The successful complexation of the N,N-dialkyl-N’-benzoyl(thio)selenourea ligands to a number of different
transition metal ions is reported allowing the preparation of several potential single source precursors. Coordination
through the O and Se/S donor atoms to Pd(II) results in the formation of square planar metal complexes, with a cis
conformation, several of which could be structurally characterized. In particular, the first structural elucidation of an
asymmetrically substituted N,N-dialkyl-N’-benzoylselenourea metal complex, cis-bis(N-benzyl-N-methyl-N’-
benzoylselenoureato)palladium(II) indicates the increased stability of the EZ isomer in the solid state. Structural
elucidation of the novel (N,N-diphenyl-N’-benzoylselenoureato)cadmium(II) reveals a bimetallic complex in the
solid state, where the expected 2:1 ligand : metal ratio is maintained, and the two Cd(II) centres are 5 and 6
coordinated, with O and Se donor atoms. Multinuclear Nuclear Magnetic Resonance (NMR) Spectroscopy has been
employed in the thorough characterisation of the potential single source precursors, 77Se NMR spectroscopy
indicating a decreased shielding of the 77Se nucleus as the “hardness” of the central metal ion increases i.e. Pd(II) >
Zn(II) > Cd(II).

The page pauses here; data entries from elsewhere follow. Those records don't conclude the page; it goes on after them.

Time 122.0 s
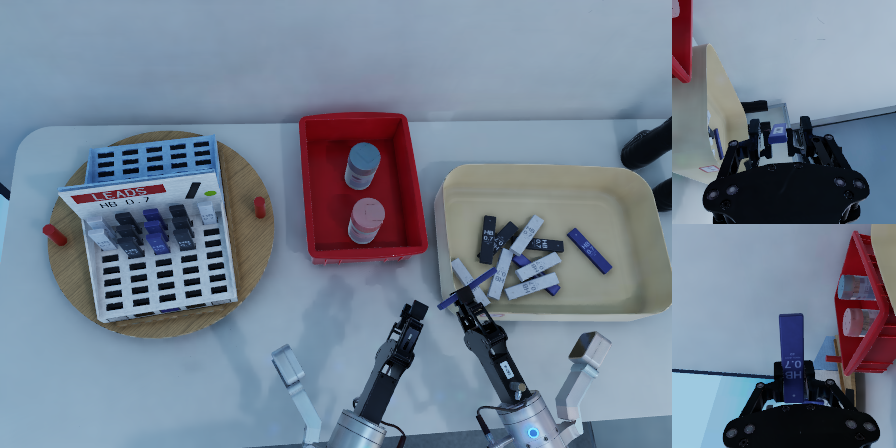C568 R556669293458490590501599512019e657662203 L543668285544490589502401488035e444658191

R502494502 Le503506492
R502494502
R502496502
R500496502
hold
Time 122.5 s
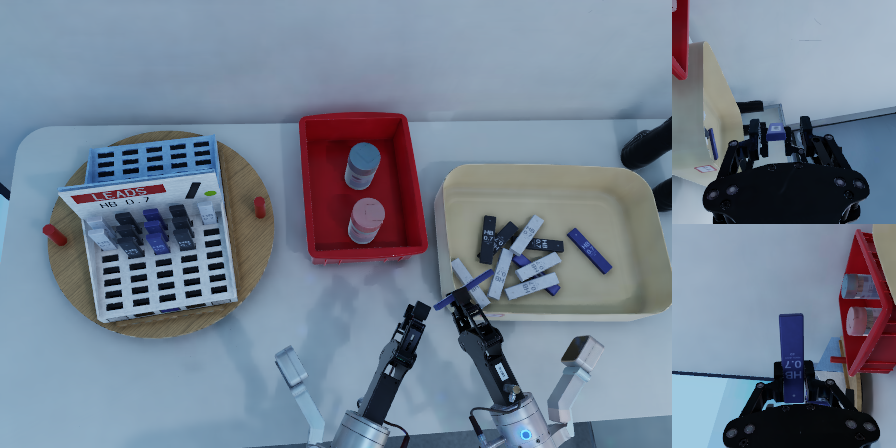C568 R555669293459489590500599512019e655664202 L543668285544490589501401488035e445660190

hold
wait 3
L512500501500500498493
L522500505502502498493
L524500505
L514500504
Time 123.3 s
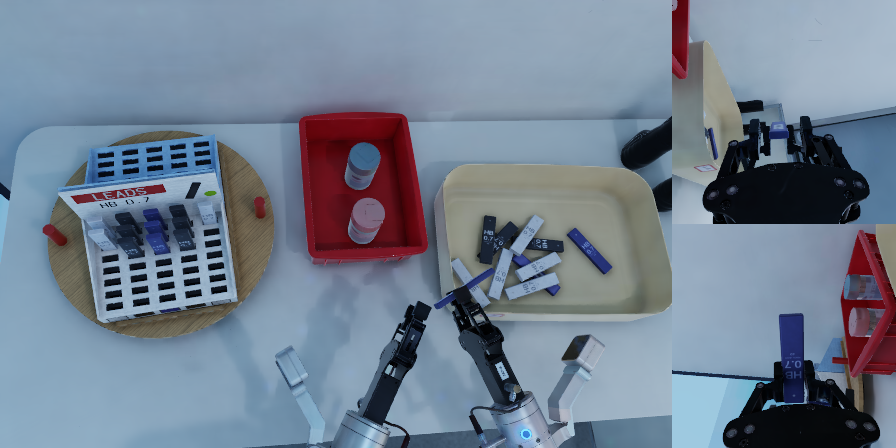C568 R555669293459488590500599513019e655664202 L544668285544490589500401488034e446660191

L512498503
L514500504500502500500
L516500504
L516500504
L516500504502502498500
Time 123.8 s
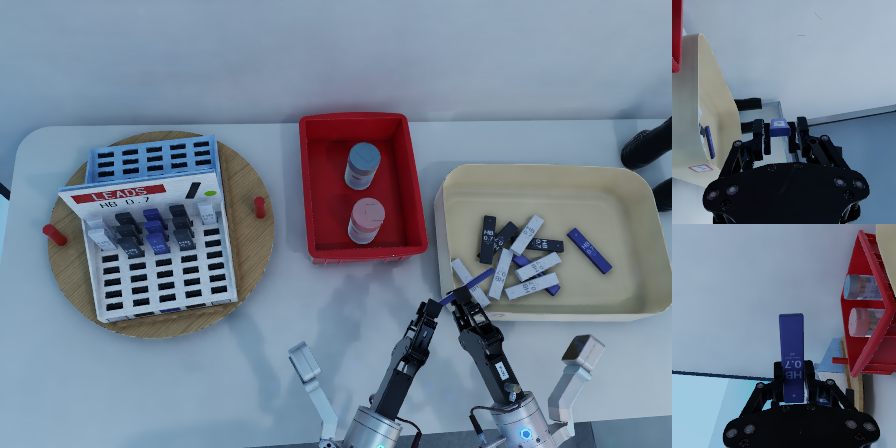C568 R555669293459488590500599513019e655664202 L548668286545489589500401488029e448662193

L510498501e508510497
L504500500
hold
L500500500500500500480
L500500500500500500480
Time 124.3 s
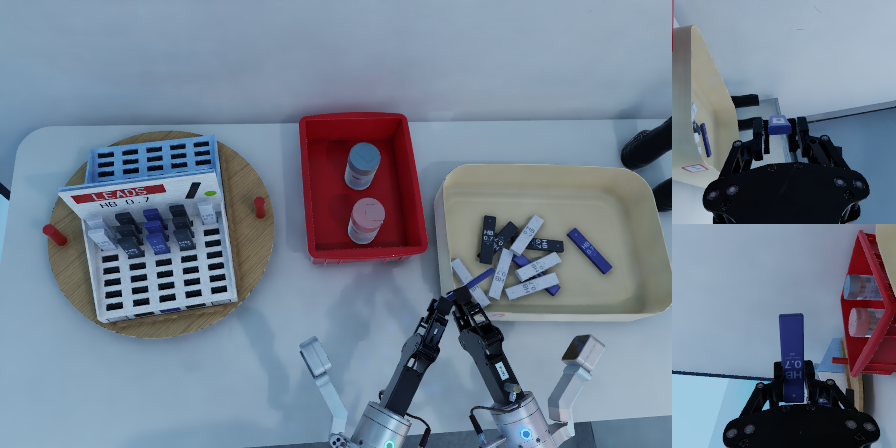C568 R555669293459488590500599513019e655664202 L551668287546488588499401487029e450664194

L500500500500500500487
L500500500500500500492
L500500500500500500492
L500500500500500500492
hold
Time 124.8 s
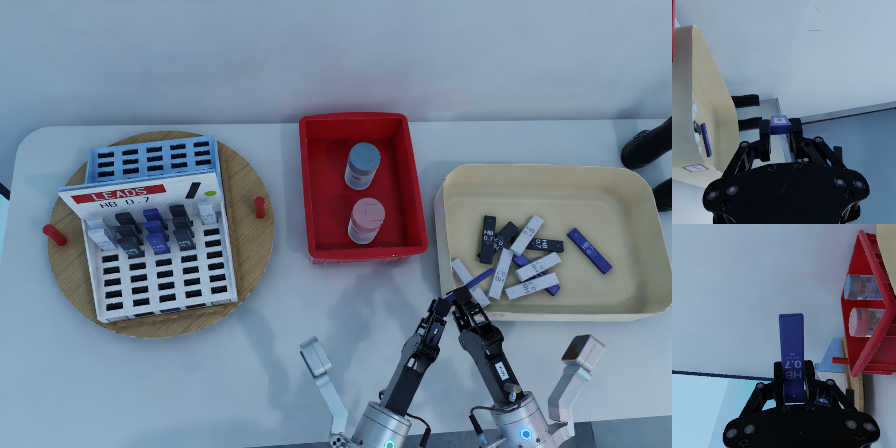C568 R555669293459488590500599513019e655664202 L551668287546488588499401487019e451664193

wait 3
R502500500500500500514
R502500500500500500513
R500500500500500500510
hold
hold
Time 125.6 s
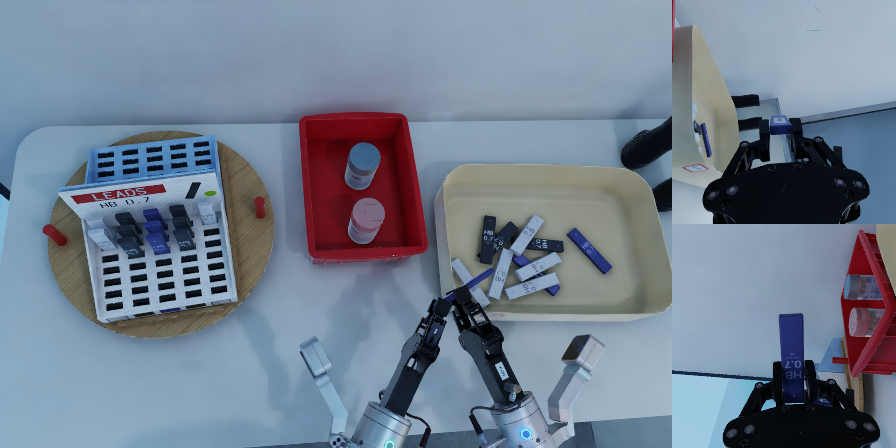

Use of 113Cd NMR spectroscopy indicates the preferential binding of N,N-diethyl-N’-
benzoylselenourea to Cd(II) over that of its sulfur analogue, and initial studies suggest a form of chelate metathesis
taking place in solution. 31P NMR spectroscopy is used to gain insight into the formation of cis-bis(N,N-diethyl-N’-
benzoylselenoureato)Pt(II).
Thermolysis of (N,N-diethyl-N’-benzoylselenoureato)cadmium(II) and its sulfur analogue led to the successful
synthesis of CdSe and CdS quantum dots respectively, where thermolysis over a range of temperatures allows a
degree of size control over the resulting nanoparticles. The effect of precursor alkyl chain length on nanoparticle
morphology was investigated for both the N,N-dialkyl-N’-benzoylthio- and –selenoureas. A correlation between the
two for the (N,N-dialkyl-N’-benzoylselenoureato)Cd(II) complexes is described and possible growth mechanisms
are discussed. Preliminary investigations into the use of other N,N-dialkyl-N’-benzoyl(thio)selenourea metal
complexes as single source precursors reveal that both (N,N-diethyl-N’-benzoylselenoureato)Zn(II) and its sulfur
analogue show potential as single source precursors for the formation of ZnO and ZnS nanoparticles respectively.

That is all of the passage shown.